Così la scheggia è cresciuta, quanto sono cresciute le console e i videogiochi. E allo stesso modo sono cresciuto io. Quando infine un’immagine dei Pokémon è apparsa sullo schermo del mio telefono, tecnologicamente forzata in un video live dell’ambiente circostante, dopo una pausa di anni le mie difese hanno ceduto: i Pokémon sono tornati.

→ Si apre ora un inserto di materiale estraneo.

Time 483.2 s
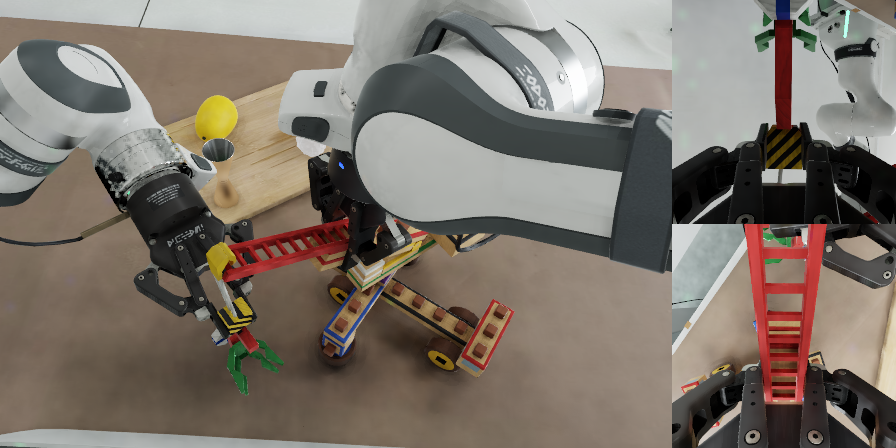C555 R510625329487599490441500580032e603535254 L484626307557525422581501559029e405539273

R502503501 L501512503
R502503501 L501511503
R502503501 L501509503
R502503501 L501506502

La felicità non è mai mancata. A volte i tempi sono stati duri, certo, ma ricordi bui non possono coprire l’enorme luce che quel ricordo felice mi ha lasciato come guida. Una luce che si è evoluta e poi trasformata in un Totodile. Un Mudkip. Un Rowlet e infine un Cramorant. Eventi e persone lungo il percorso hanno trasformato me, aiutandomi a crescere tassello dopo tassello. A guardare nel buio, portando per mano una brillante luce dal passato.
Portando in mano una luce dal passato, più che altro, ad ogni metro della mia giornata. Qualcuno se lo è chiesto sicuramente come possa piacere ‘sta roba. Un gioco strano, a tratti malfunzionante, che sembra sempre la stessa minestra. Onestamente no, io non mi sono chiesto come mai mi piacesse. Solitamente è così che funziona – è difficile chiedersi il perché qualcosa ci piaccia, più di quanto lo sia volergli bene e basta.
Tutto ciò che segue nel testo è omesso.